Although a trial judge has a comprehensive obligation to instruct a jury on the law, the judge has no duty to explain non-technical terms or phrases that are readily comprehended.  “Extreme indifference to the value of human life” is such a phrase.

(Citations omitted.)   The court's observation cited model penal code commentary quoted here in a more recent case from the Kansas Supreme Court:

[W]hen the jury is determining whether a reckless killing indicates an extreme indifference to the value of human life beyond that indifference present in all reckless killings, the question is whether the jury can determine what “extreme indifference to the value of human life” is or whether this phrase is so vague that a jury needs an instruction to explain it.   The comments to the Model Penal Code depraved heart statute, which the Kansas depraved heart statute is patterned after, state:

“Given the Model Code definition of recklessness, the point involved is put adequately and succinctly by asking whether the recklessness rises to the level of ‘extreme indifference to the value of human life.’   As has been observed, it seems undesirable to suggest a more specific formulation.  [Other] variations ․ retain in some instances greater fidelity to the common-law phrasing but they do so at great cost in clarity․' ”  A.L.I., Model Penal Code & Commentaries, Part II § 210.2, comment 4, pp. 25-26 (1980).

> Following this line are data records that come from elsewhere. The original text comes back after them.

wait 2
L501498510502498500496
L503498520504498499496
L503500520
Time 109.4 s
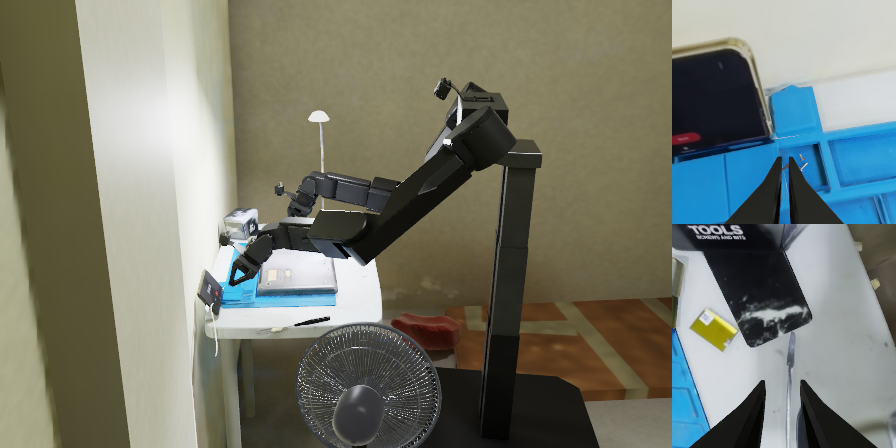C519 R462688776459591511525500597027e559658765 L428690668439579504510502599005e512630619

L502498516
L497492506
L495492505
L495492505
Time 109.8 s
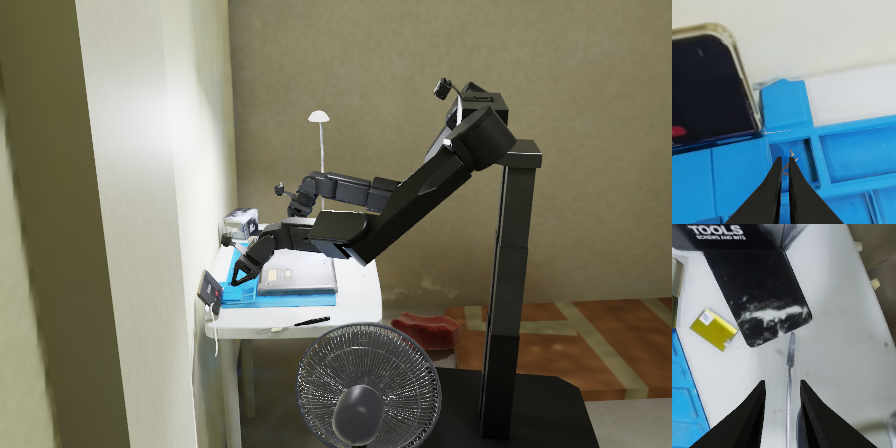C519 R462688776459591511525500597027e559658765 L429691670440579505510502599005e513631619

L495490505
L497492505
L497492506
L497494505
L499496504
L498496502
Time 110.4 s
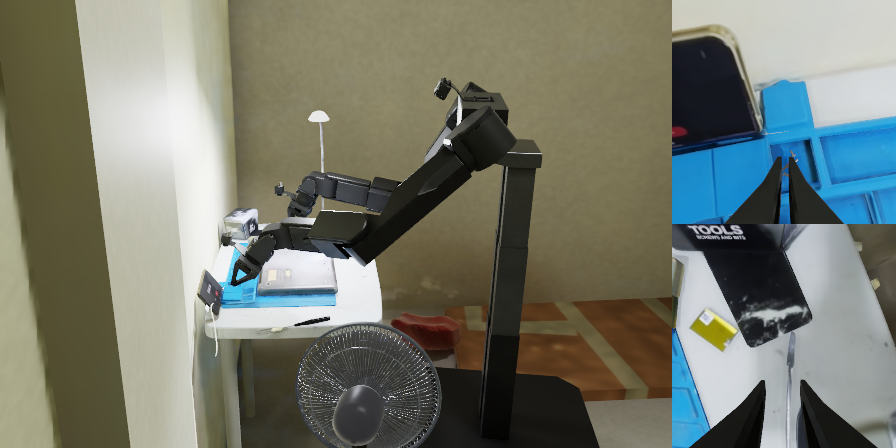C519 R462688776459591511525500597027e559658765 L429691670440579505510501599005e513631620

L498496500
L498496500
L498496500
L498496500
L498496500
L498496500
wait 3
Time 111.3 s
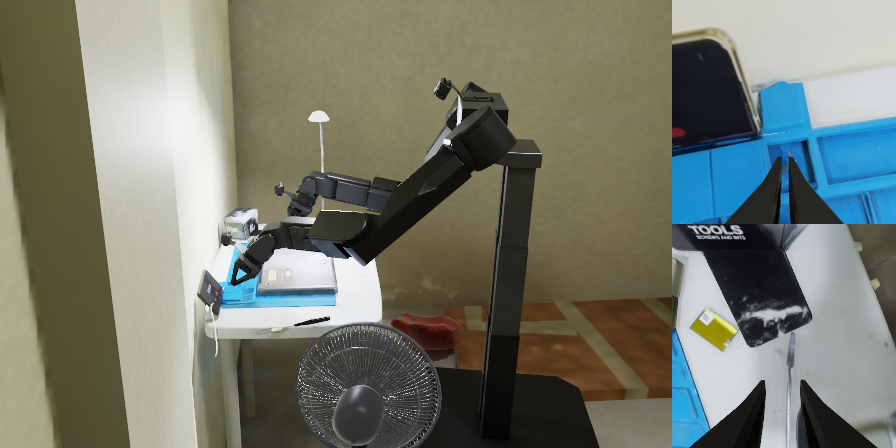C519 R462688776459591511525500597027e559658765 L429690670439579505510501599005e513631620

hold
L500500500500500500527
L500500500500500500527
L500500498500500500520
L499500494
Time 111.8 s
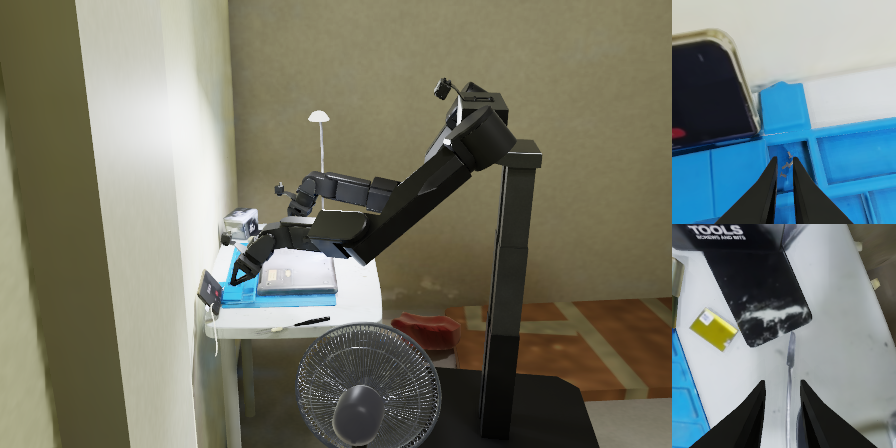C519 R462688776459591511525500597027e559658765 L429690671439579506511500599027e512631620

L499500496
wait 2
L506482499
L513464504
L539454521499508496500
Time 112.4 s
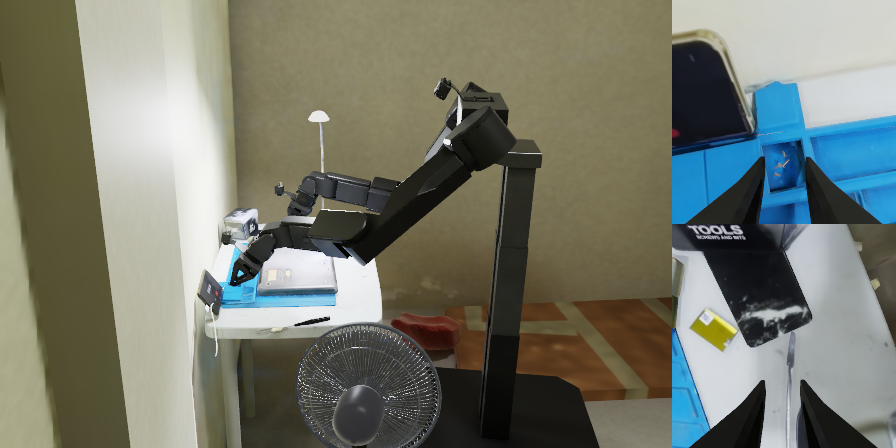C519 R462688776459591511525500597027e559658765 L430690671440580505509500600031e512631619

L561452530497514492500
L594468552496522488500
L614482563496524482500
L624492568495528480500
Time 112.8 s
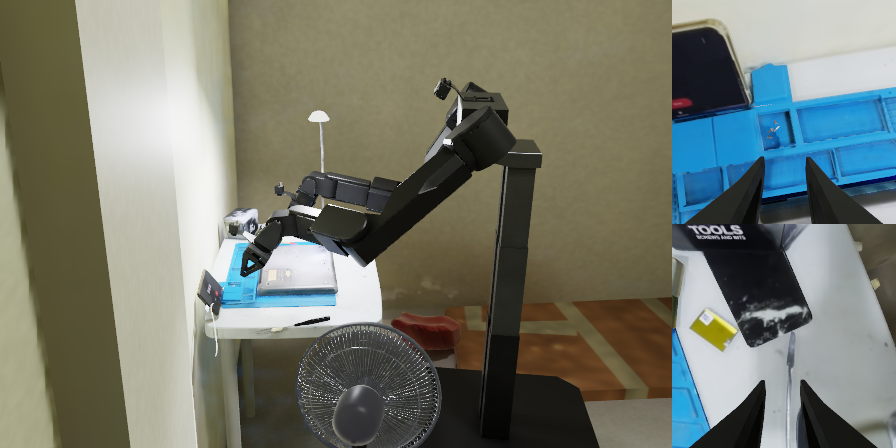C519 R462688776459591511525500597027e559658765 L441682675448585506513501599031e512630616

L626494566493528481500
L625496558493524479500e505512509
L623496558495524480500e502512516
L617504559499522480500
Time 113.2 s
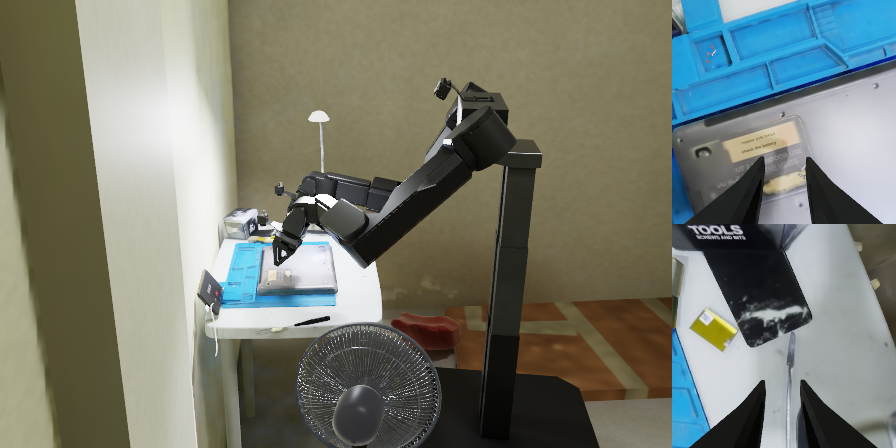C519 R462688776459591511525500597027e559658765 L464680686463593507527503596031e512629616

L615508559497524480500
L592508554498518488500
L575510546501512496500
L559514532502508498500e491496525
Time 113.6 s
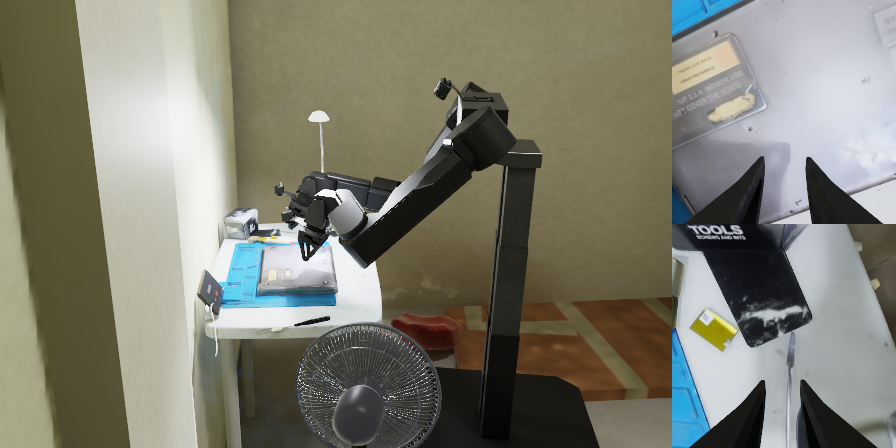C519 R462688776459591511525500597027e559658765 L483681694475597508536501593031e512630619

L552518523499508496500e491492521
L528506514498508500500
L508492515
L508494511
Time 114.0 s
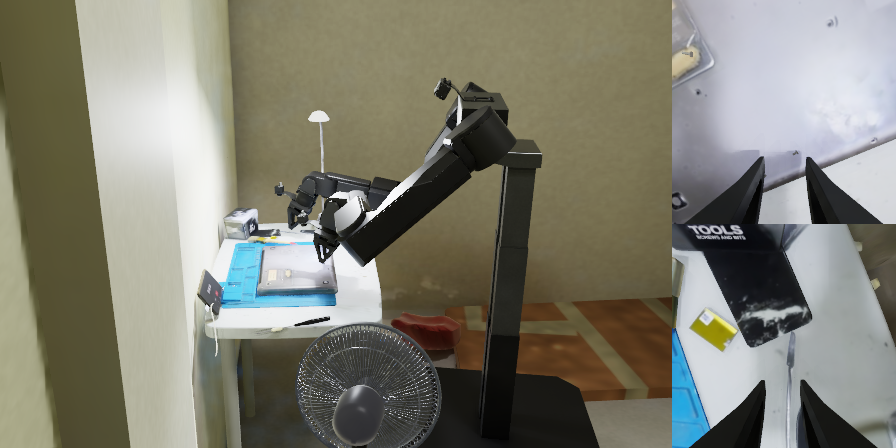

State v. Robinson, 261 Kan. 865, 934 P.2d 38, 48 (1997) (emphasis added).   The Kansas court went on to observe that juries are regularly asked to decipher many difficult phrases without specific definition and the phrase at issue was not so vague as to offend constitutional norms.  Id.;  see also State v. Dow, 126 N.H. 205, 489 A.2d 650, 652 (1985) (phrase is “easily understood”).   In another recent case regarding gradations of culpability in a prosecution for murder, the North Dakota Supreme Court described “extreme indifference to the value of human life” as a phrase of understandable and distinct meaning correctly used to distinguish a greater crime from a lesser crime.  State v. Tweed, 491 N.W.2d 412, 419 (N.D.1992).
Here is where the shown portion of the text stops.